Libvirt, in turn, can be used with clients in most major programming languages (including C, Java, Python and Go), and is employed by many virtualization tools like the graphical virtual machine manager virt-manager or OpenStack Nova to create, manage and destroy virtual machines. There is also a Ruby client for the libvirt API, which makes it accessible from Vagrant.
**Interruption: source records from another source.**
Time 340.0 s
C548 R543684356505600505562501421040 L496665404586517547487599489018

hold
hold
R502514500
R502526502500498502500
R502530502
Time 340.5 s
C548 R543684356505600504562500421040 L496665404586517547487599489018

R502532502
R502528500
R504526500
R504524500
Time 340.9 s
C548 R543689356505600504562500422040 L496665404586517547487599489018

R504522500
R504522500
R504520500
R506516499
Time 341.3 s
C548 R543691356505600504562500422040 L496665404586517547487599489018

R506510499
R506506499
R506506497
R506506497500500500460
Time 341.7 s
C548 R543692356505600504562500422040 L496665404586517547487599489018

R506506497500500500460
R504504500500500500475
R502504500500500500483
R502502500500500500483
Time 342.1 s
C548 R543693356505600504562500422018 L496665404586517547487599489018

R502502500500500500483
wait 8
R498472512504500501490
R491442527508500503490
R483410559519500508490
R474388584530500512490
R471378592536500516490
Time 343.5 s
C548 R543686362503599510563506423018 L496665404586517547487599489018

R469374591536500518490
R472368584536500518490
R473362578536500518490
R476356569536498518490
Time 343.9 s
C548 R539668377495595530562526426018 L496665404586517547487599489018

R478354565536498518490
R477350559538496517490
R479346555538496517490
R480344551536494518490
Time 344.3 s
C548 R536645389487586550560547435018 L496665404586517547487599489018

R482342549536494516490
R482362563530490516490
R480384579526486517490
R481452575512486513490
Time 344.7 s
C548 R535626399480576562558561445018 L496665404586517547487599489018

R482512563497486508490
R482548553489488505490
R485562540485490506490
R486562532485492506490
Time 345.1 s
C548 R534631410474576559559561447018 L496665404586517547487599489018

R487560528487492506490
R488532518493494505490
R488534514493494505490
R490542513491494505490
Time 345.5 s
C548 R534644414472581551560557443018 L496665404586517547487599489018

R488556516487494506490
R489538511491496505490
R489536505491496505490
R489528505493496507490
In addition to KVM, libvirt is actually able to leverage many other virtualization providers, including LXC, VMWare and HyperV. The following diagram summarizes how the components discussed so far are related, the components that we will see in action today are marked.

Libvirt

Creating virtual machines with Vagrant

The above diagram indicates that we have a choice between several methods to create virtual machines. I personally like to use Vagrant for that purpose. As libvirt is not one of the standard providers built into Vagrant, we will have to install a plugin first. Assuming that you have not yet installed Vagrant at all, here are the steps needed to install and set up Vagrant, KVM and the required plugin on a standard Ubuntu 18.04 install. First, we install the libvirt library, the virt-manager and vagrant, and add the current user to the groups libvirt and KVM.

sudo apt-get update 
sudo apt-get install \
  libvirt-daemon \
  libvirt-clients \
  virt-manager \
  python3-libvirt \
  vagrant \
  vagrant-libvirt
sudo adduser $(id -un) libvirt
sudo adduser $(id -un) kvm

At this point, you will have to log out (or run su -l) and in again to make sure that the new group assignments become effective. Note that we install the libvirt Vagrant plugin from the Ubuntu package and not directly, for other Linux distributions, you might want to install using vagrant plugin install vagrant-libvirt. For this post, I have used Vagrant 2.0.2 and version 0.0.43 of the plugin. Finally we download a Debian Jessie image (called a box in Vagrant terminology)

vagrant box add \
  debian/jessie64 \
  --provider=libvirt

Now we are ready to bring up our first machine. Obviously, we need a Vagrant file for that purpose. Here is a minimum Vagrant file

ENV['VAGRANT_DEFAULT_PROVIDER'] = 'libvirt'
Vagrant.configure("2") do |config|
  config.vm.box = "debian/jessie64"
  config.vm.hostname = "test"
  config.vm.provider :libvirt do |v|
    v.cpus=1
    v.memory=1024
    v.default_prefix="test"
  end
end

In the first line, we set an environment variable which instructs Vagrant to use the libvirt provider (instead of the default provider VirtualBox). In the next few lines, we define a virtual machine as usual. In the provider specific block, we define the number of vCPUs for the machine and the amount of RAM and set the prefix that Vagrant is going to use to build a libvirt domain name for the VM.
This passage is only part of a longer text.